Another sign that MLB is serious about moving ahead with spring training and the regular season: Commissioner Rob Manfred issued health and safety guidelines for fans attending spring-training and regular-season games.
In a memo issued to teams, Manfred laid out the minimum requirements from his office for hosting fans, provided local health guidelines allow it.
The health and safety guidelines will not be surprising to many observers of how outdoor professional sports have been treated for months. For instance, fans will be seated in pods six feet apart, and ballpark entrances will be opened on a scheduled basis. Masks will be required. In spring training, season-ticket holders will be given first access to tickets; as of now only a few teams are selling and processing season tickets, and no ballpark has put single-game tickets on sale.

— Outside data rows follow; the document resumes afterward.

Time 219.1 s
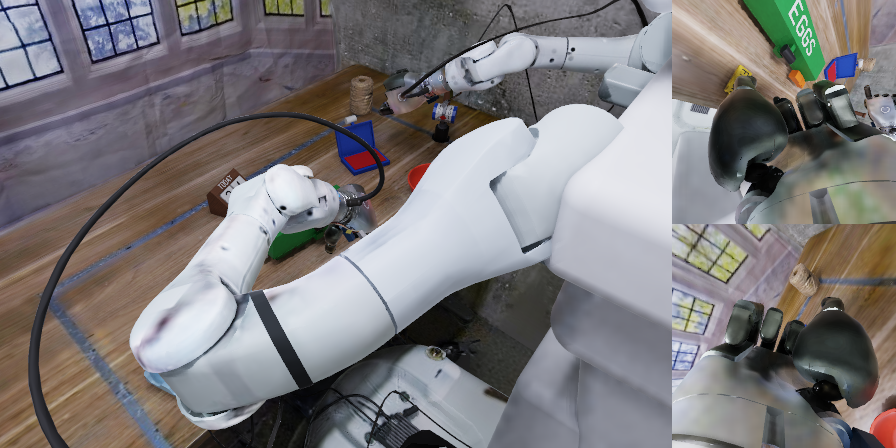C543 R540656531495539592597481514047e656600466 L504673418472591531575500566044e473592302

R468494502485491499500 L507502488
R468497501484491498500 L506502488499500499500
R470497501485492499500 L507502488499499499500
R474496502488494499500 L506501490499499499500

Fans will not be allowed to view workouts, unless they are held in the ballpark with fans limited to their assigned seats, or seek autographs. And in fact there will be a mandated six-feet buffer between players and fans (save the area around the dugouts, where there will be a 12-foot buffer between fans and players). That will take out the first three rows of the grandstand out of play. These are minimum standards; local authorities may mandate more protective measures. More on the spring-training situation at our sister site, Spring Training Online.
Much of what Manfred outlined to teams was already set forth months ago by teams like the New York Yankees, who worked with local officials to outline what would happen in spring training in terms of social distancing, daily operations and the installation of hands-free technology throughout the facility, ranging from ticket booths to restrooms. Here’s a long look at what the Yankees outlined as operating procedures way back in September.

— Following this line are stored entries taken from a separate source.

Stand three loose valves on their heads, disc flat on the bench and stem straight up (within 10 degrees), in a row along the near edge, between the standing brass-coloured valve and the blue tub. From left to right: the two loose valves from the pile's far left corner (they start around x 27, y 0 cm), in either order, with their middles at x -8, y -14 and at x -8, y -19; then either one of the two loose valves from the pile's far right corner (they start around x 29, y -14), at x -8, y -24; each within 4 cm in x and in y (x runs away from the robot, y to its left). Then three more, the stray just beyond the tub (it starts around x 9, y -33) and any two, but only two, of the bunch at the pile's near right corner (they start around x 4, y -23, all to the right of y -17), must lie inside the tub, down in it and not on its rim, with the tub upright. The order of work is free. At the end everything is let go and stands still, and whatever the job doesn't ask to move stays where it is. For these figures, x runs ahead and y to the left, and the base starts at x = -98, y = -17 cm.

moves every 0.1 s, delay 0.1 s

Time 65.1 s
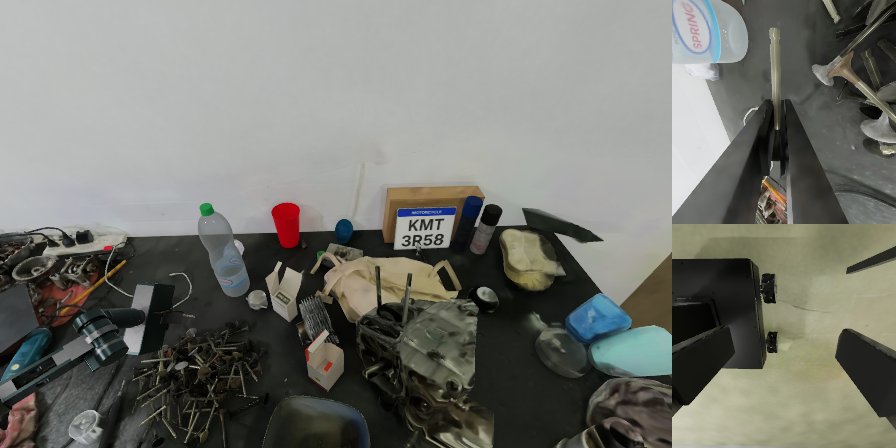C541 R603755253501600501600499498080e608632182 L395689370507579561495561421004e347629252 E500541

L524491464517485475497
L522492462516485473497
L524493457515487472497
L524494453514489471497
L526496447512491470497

One thing that won’t happen, despite some chatter to the contrary, is that MLB will not mandate proof of vaccination or a negative COVID-19 test. And, of course, the best-laid plans may be altered based on circumstances:
“The Office of the Commissioner understands the need for clubs to plan for next season,’’ wrote Manfred, “but MLB’s policies ultimately will depend on the public health situation in the United States, which is difficult to predict this far in advance of the season. In particular, the current uncertainty surrounding COVID-19 vaccine production and distribution rates is preventing our experts from making predictions about the spring and summer with specificity. As such, MLB’s guidance on fan attendance may change in the coming weeks as circumstances change, and may also be modified later as the season progresses and conditions improve.’’
Last year was an anomaly in terms of shortening the season, with Manfred and players agreeing on truncated, fanless play only after months of negotiations. This year the players’ union is adamant about playing a full season–or at least paid for one–and Manfred doesn’t have the unilateral authority to shorten the season, despite throwing up some trial balloons regarding a 150-game campaign, with the season launch pushed back to May. Players are scheduled to report to training camps in a month (though voluntary workouts have begun), with spring training set to begin late February. These guidelines do not yet apply to Minor League Baseball, though teams have been warned that fan-safety guidelines will be issued down the road.